On Wed, Dec 17, 2014 at 11:51 AM, Arnaldo Carvalho de Melo
<arnaldo.melo@...il.com> wrote:
> Em Wed, Dec 17, 2014 at 09:14:02AM -0800, Alexei Starovoitov escreveu:
>> On Wed, Dec 17, 2014 at 7:07 AM, Arnaldo Carvalho de Melo
>> <arnaldo.melo@...il.com> wrote:
>> > I guess even just using 'perf probe' to set those wannabe tracepoints
>> > should be enough, no? Then he can refer to those in his perf record
>> > call, etc and process it just like with the real tracepoints.
>
>> it's far from ideal for two reasons.
>> - they have different kernels and dragging along vmlinux
>> with debug info or multiple 'perf list' data is too cumbersome
>
> It is not strictly necessary to carry vmlinux, that is just a probe
> point resolution time problem, solvable when generating a shell script,
> on the development machine, to insert the probes.

on N development machines with kernels that
would match worker machines...
I'm not saying it's impossible, just operationally difficult.
This is my understanding of Martin's use case.

>> operationally. Permanent tracepoints solve this problem.
>
> Sure, and when available, use them, my suggestion wasn't to use
> exclusively any mechanism, but to initially use what is available to
> create the tools, then find places that could be improved (if that
> proves to be the case) by using a higher performance mechanism.

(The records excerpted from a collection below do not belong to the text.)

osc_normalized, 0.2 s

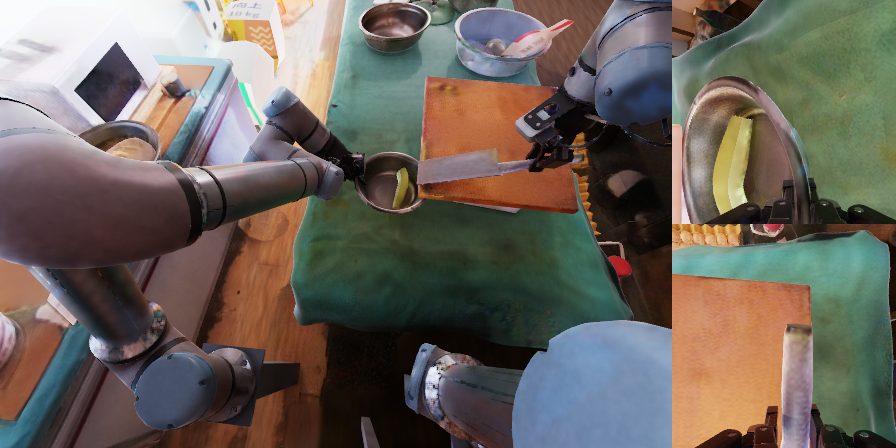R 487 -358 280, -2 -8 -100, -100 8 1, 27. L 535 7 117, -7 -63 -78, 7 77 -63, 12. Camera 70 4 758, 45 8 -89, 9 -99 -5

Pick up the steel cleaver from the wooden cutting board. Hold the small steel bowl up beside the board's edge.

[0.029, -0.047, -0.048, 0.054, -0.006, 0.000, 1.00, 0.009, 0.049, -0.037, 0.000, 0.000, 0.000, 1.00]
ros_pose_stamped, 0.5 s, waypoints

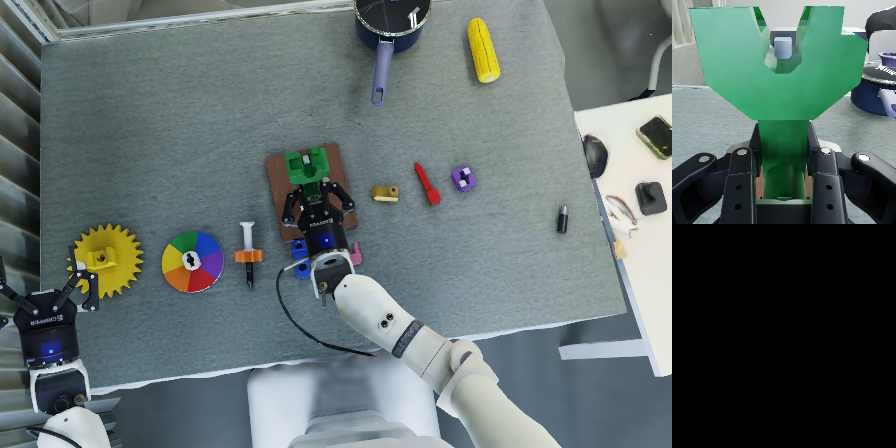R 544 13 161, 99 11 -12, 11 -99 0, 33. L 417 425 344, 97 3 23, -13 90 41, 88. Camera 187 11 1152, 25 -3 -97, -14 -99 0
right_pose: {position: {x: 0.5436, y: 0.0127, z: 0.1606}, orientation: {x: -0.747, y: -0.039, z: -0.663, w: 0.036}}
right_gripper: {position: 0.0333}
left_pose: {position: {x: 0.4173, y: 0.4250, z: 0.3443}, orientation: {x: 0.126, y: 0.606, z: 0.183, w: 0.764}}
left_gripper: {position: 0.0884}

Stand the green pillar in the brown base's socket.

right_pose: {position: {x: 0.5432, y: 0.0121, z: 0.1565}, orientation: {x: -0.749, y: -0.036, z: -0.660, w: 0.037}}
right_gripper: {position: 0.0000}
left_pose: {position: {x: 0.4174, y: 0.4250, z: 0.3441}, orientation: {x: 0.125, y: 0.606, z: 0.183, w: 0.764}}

agree. I think if kprobe approach was usable, it would have
been used already and yet here you have these patches
that add tracepoints in few strategic places of tcp stack.

>> - the action upon hitting tracepoint is non-trivial.
>> perf probe style of unconditionally walking pointer chains
>> will be tripping over wrong pointers.
>
> Huh? Care to elaborate on this one?

if perf probe does 'result->name' as in your example
then it would work, but patch 5 does conditional
walking of pointers, so you cannot just add
a perf probe that does print(ptr1->value1, ptr2->value2)
It won't crash, but will be collecting wrong stats.
(likely counting zeros)

>> Plus they already need to do aggregation for high
>> frequency events.
>
>> As part of acting on trace_transmit_skb() event:
>> if (before(tcb->seq, tcp_sk(sk)->snd_nxt)) {
>>   tcp_trace_stats_add(...)
>> }
>> if (jiffies_to_msecs(jiffies - sktr->last_ts) ..) {
>>   tcp_trace_stats_add(...)
>> }
>
> But aren't these stats TCP already keeps or could be made to?

that's the whole discussion about.
tcp_info has some of them.
Though it's difficult to claim that, say, tcp_info->tcpi_lost is
the same as loss_segs_retrans from patch 5.